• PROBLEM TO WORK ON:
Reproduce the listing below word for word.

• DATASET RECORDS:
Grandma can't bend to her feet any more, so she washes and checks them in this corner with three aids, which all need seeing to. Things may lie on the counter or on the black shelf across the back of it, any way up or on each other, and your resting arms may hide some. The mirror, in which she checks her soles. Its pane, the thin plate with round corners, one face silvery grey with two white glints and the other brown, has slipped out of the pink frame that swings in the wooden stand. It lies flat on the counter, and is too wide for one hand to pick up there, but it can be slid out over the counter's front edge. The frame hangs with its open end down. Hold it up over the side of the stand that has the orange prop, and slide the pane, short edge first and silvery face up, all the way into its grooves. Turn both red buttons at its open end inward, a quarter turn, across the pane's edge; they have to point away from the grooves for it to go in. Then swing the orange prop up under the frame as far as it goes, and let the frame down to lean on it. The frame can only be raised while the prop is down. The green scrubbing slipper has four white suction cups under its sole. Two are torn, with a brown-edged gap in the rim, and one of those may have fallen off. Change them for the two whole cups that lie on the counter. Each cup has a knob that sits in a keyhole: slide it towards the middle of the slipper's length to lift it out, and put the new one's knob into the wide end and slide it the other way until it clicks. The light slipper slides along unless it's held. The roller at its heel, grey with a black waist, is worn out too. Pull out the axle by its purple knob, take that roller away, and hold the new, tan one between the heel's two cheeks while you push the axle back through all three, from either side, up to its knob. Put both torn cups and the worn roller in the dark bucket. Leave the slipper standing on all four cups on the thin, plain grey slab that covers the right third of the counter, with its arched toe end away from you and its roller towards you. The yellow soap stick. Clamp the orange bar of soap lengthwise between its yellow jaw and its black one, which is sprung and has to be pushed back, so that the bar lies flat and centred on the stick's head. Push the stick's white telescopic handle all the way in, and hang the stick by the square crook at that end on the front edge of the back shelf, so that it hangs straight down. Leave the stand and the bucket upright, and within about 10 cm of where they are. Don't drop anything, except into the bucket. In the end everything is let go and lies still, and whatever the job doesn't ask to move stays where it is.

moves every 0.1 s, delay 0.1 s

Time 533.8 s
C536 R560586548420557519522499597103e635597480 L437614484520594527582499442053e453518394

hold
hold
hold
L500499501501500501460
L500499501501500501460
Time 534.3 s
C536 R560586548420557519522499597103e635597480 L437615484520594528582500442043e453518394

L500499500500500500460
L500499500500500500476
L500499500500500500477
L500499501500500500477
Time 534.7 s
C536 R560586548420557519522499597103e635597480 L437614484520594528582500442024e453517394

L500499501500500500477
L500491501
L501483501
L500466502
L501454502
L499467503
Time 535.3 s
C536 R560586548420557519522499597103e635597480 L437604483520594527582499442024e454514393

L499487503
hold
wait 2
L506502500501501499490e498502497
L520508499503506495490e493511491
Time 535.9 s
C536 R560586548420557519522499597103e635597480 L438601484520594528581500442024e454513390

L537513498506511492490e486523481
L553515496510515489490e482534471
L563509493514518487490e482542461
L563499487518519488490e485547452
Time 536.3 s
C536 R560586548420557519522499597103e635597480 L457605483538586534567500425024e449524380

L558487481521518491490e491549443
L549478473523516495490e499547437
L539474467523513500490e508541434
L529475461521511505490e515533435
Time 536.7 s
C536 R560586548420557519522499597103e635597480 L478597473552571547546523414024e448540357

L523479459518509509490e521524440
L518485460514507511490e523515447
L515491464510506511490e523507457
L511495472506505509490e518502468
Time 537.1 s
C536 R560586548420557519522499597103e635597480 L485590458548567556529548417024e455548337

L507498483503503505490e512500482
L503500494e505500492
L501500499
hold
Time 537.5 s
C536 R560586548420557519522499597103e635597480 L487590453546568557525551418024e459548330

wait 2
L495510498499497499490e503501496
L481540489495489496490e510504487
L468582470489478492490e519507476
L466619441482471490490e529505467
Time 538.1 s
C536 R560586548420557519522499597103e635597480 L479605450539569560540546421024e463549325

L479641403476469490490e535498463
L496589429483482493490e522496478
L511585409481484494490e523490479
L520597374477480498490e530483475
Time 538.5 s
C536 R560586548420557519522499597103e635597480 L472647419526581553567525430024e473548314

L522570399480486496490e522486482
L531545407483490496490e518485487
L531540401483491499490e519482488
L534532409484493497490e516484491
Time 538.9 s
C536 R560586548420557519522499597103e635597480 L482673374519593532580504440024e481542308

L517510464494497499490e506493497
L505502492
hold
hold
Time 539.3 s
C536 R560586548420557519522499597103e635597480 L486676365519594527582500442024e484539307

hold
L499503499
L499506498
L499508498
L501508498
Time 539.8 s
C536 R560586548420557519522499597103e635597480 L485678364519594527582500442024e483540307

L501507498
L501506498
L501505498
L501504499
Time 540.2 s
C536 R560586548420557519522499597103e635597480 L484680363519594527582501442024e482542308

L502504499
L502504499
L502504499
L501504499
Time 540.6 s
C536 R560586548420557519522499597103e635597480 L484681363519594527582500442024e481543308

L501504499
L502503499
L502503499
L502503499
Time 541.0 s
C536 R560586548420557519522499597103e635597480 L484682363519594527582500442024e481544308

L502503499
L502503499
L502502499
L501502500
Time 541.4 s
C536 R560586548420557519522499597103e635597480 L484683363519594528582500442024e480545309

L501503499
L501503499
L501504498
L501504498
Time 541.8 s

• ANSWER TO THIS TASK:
Grandma can't bend to her feet any more, so she washes and checks them in this corner with three aids, which all need seeing to. Things may lie on the counter or on the black shelf across the back of it, any way up or on each other, and your resting arms may hide some. The mirror, in which she checks her soles. Its pane, the thin plate with round corners, one face silvery grey with two white glints and the other brown, has slipped out of the pink frame that swings in the wooden stand. It lies flat on the counter, and is too wide for one hand to pick up there, but it can be slid out over the counter's front edge. The frame hangs with its open end down. Hold it up over the side of the stand that has the orange prop, and slide the pane, short edge first and silvery face up, all the way into its grooves. Turn both red buttons at its open end inward, a quarter turn, across the pane's edge; they have to point away from the grooves for it to go in. Then swing the orange prop up under the frame as far as it goes, and let the frame down to lean on it. The frame can only be raised while the prop is down. The green scrubbing slipper has four white suction cups under its sole. Two are torn, with a brown-edged gap in the rim, and one of those may have fallen off. Change them for the two whole cups that lie on the counter. Each cup has a knob that sits in a keyhole: slide it towards the middle of the slipper's length to lift it out, and put the new one's knob into the wide end and slide it the other way until it clicks. The light slipper slides along unless it's held. The roller at its heel, grey with a black waist, is worn out too. Pull out the axle by its purple knob, take that roller away, and hold the new, tan one between the heel's two cheeks while you push the axle back through all three, from either side, up to its knob. Put both torn cups and the worn roller in the dark bucket. Leave the slipper standing on all four cups on the thin, plain grey slab that covers the right third of the counter, with its arched toe end away from you and its roller towards you. The yellow soap stick. Clamp the orange bar of soap lengthwise between its yellow jaw and its black one, which is sprung and has to be pushed back, so that the bar lies flat and centred on the stick's head. Push the stick's white telescopic handle all the way in, and hang the stick by the square crook at that end on the front edge of the back shelf, so that it hangs straight down. Leave the stand and the bucket upright, and within about 10 cm of where they are. Don't drop anything, except into the bucket. In the end everything is let go and lies still, and whatever the job doesn't ask to move stays where it is.

moves every 0.1 s, delay 0.1 s

Time 533.8 s
C536 R560586548420557519522499597103e635597480 L437614484520594527582499442053e453518394

hold
hold
hold
L500499501501500501460
L500499501501500501460
Time 534.3 s
C536 R560586548420557519522499597103e635597480 L437615484520594528582500442043e453518394

L500499500500500500460
L500499500500500500476
L500499500500500500477
L500499501500500500477
Time 534.7 s
C536 R560586548420557519522499597103e635597480 L437614484520594528582500442024e453517394

L500499501500500500477
L500491501
L501483501
L500466502
L501454502
L499467503
Time 535.3 s
C536 R560586548420557519522499597103e635597480 L437604483520594527582499442024e454514393

L499487503
hold
wait 2
L506502500501501499490e498502497
L520508499503506495490e493511491
Time 535.9 s
C536 R560586548420557519522499597103e635597480 L438601484520594528581500442024e454513390

L537513498506511492490e486523481
L553515496510515489490e482534471
L563509493514518487490e482542461
L563499487518519488490e485547452
Time 536.3 s
C536 R560586548420557519522499597103e635597480 L457605483538586534567500425024e449524380

L558487481521518491490e491549443
L549478473523516495490e499547437
L539474467523513500490e508541434
L529475461521511505490e515533435
Time 536.7 s
C536 R560586548420557519522499597103e635597480 L478597473552571547546523414024e448540357

L523479459518509509490e521524440
L518485460514507511490e523515447
L515491464510506511490e523507457
L511495472506505509490e518502468
Time 537.1 s
C536 R560586548420557519522499597103e635597480 L485590458548567556529548417024e455548337

L507498483503503505490e512500482
L503500494e505500492
L501500499
hold
Time 537.5 s
C536 R560586548420557519522499597103e635597480 L487590453546568557525551418024e459548330

wait 2
L495510498499497499490e503501496
L481540489495489496490e510504487
L468582470489478492490e519507476
L466619441482471490490e529505467
Time 538.1 s
C536 R560586548420557519522499597103e635597480 L479605450539569560540546421024e463549325

L479641403476469490490e535498463
L496589429483482493490e522496478
L511585409481484494490e523490479
L520597374477480498490e530483475
Time 538.5 s
C536 R560586548420557519522499597103e635597480 L472647419526581553567525430024e473548314

L522570399480486496490e522486482
L531545407483490496490e518485487
L531540401483491499490e519482488
L534532409484493497490e516484491
Time 538.9 s
C536 R560586548420557519522499597103e635597480 L482673374519593532580504440024e481542308

L517510464494497499490e506493497
L505502492
hold
hold
Time 539.3 s
C536 R560586548420557519522499597103e635597480 L486676365519594527582500442024e484539307

hold
L499503499
L499506498
L499508498
L501508498
Time 539.8 s
C536 R560586548420557519522499597103e635597480 L485678364519594527582500442024e483540307

L501507498
L501506498
L501505498
L501504499
Time 540.2 s
C536 R560586548420557519522499597103e635597480 L484680363519594527582501442024e482542308

L502504499
L502504499
L502504499
L501504499
Time 540.6 s
C536 R560586548420557519522499597103e635597480 L484681363519594527582500442024e481543308

L501504499
L502503499
L502503499
L502503499
Time 541.0 s
C536 R560586548420557519522499597103e635597480 L484682363519594527582500442024e481544308

L502503499
L502503499
L502502499
L501502500
Time 541.4 s
C536 R560586548420557519522499597103e635597480 L484683363519594528582500442024e480545309

L501503499
L501503499
L501504498
L501504498
Time 541.8 s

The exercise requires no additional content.